Host in Ireland unveiled the DCs for Bees Pollinator Plan back in April of 2021. It’s a 42-point plan, produced in partnership with Ireland’s National Biodiversity Data Centre, packed with community and site-based steps that operators can take to make their sites more friendly to pollinators. Steps included in the plan range from, as Conolly said, “doing nothing” in order to facilitate the rewilding of green spaces, to planting wild meadows, installing bee hotels, and organising actions like planting days within the local community. Already, some of the industry’s biggest data centre operators have embraced the programme with open arms.
Collective Action
Maurice Mortell, Managing Director for Ireland at Equinix, is a vocal champion of DCs for Bees, explaining that the initiative gives the country’s data centre industry a chance to “leverage the strength and depth of our business community, and in turn, address Ireland’s biodiversity plight head on.” Equinix has already begun, Mortell adds, “planting orchards, pollinator friendly plants and installing bug hotels where possible at existing sites in Dublin as well as incorporating pollinator-friendly design into the plans of our new sites.”

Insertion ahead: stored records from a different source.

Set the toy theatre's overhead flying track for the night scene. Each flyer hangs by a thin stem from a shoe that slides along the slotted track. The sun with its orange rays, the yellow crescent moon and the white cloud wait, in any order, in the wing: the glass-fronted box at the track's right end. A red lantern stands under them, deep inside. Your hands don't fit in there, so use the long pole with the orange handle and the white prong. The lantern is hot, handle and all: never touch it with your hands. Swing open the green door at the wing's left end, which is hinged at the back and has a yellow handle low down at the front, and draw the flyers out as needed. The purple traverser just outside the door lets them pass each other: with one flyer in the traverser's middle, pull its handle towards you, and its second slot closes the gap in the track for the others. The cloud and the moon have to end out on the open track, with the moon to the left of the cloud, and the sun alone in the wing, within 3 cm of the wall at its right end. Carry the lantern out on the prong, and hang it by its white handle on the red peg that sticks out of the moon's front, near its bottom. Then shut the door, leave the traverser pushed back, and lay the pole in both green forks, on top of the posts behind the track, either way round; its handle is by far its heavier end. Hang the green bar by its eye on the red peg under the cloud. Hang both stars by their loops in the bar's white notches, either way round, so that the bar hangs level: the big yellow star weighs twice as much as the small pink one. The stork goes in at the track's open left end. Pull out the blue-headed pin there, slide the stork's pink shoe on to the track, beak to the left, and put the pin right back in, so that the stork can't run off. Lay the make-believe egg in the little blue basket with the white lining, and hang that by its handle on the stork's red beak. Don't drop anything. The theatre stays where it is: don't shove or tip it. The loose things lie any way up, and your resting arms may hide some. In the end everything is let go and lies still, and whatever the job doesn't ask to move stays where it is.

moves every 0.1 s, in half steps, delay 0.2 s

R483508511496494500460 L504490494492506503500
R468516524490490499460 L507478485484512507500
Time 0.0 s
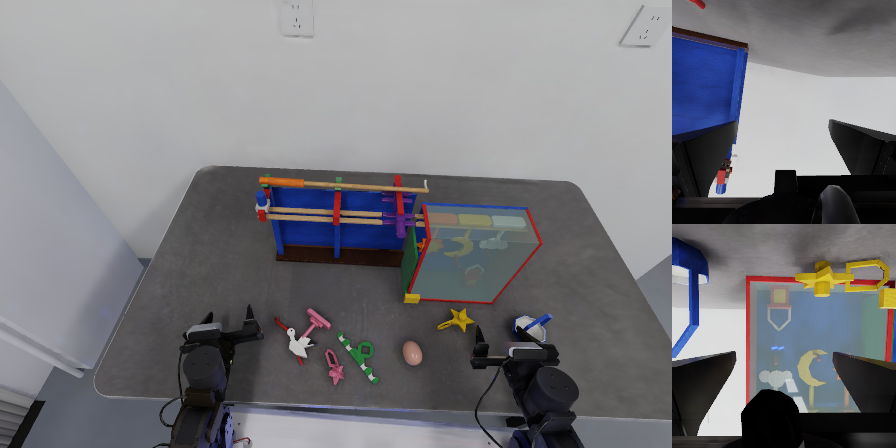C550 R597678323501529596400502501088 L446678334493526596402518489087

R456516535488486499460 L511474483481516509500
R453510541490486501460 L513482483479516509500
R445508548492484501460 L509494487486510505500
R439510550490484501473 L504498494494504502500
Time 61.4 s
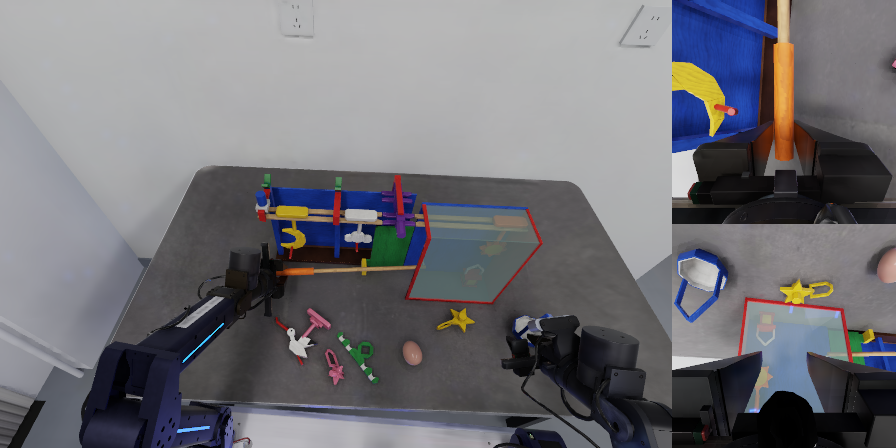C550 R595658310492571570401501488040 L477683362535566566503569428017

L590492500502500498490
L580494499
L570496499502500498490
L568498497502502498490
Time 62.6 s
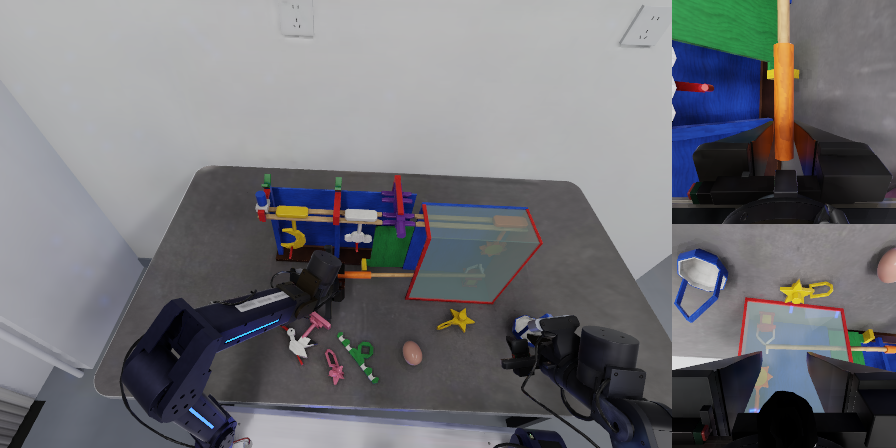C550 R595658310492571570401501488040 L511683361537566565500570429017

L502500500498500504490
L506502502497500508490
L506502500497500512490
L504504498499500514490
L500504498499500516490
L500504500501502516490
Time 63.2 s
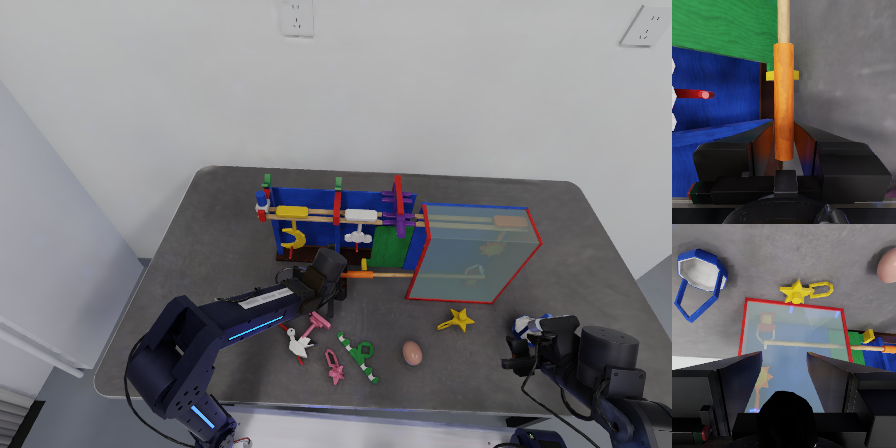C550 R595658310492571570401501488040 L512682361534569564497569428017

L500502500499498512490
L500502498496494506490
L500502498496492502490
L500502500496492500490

Keppel Data Centres, which operates two carrier neutral colocation hotels in Dublin, was “one of the first companies to embrace Host in Ireland’s DCs for Bees programme and later also joined up with the Pollinator Plan developed by Ireland’s National Biodiversity Data Centre,” explains the group’s Financial Controller and DCs for Bees Ambassador, Brid Saruwatari. Gary Watson, Keppel’s country manager for Ireland, adds that “In recent years, when we upgraded our data centres in Dublin, we also took the opportunity to enhance their landscaping to be more pollinator-friendly. At Keppel DC Dublin 1, we planted hawthorn shrubs around the perimeter, and sowed more than 800 bluebell bulbs, as these plants are good pollen sources for the bees. Over at Keppel DC Dublin 2, we planted a wildflower meadow to nurture bees and other insects.”
Planting for the Future
DCs for Bees has already made immense steps towards mobilising Ireland’s data centre community to create a positive impact on the country’s pollinator populations. Connolly, however, also isn’t the kind of person to forgo the opportunity to go one better.

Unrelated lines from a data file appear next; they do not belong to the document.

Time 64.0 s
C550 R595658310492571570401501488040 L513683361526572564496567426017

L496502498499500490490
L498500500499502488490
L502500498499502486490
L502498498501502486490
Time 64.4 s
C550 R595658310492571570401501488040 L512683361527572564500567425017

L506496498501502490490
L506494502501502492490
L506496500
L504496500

“The data centres themselves are only a tiny part of the puzzle. It's the data centre community, and what those people can do in their communities that's having a real impact,” he explains. “Sure, we can alter the physical footprint of these massive data centres in Dublin (because that's where they all are), but what about outside of Dublin? What about outside of Frankfurt, or Amsterdam, or any other data centre hub? We need to go bigger.” Connolly went back to Dr Fitzpatrick and her team at the National Biodiversity Data Centre and asked “If there was one thing we could do, what would it be?” Connolly continues: “they said: 'plant as many orchards, all over the country, as you possibly can.' Orchards flower twice a year. They're great for biodiversity, great for food, enriches the soil, and the foliage helps create coverage for miner bees, which don't live in hives.”
In June, DCs for Bees launched the Orchards in the Community initiative, bringing together more than 50 organisations from the Irish data centre sector, who have pledged more than 1,000 orchards to be planted throughout the country in the 2021-2022 growing season. The program, Connolly reflects, “gives our partners yet another opportunity to collaborate within their local communities and actively assist in the reverse of the decline of Ireland’s pollinators."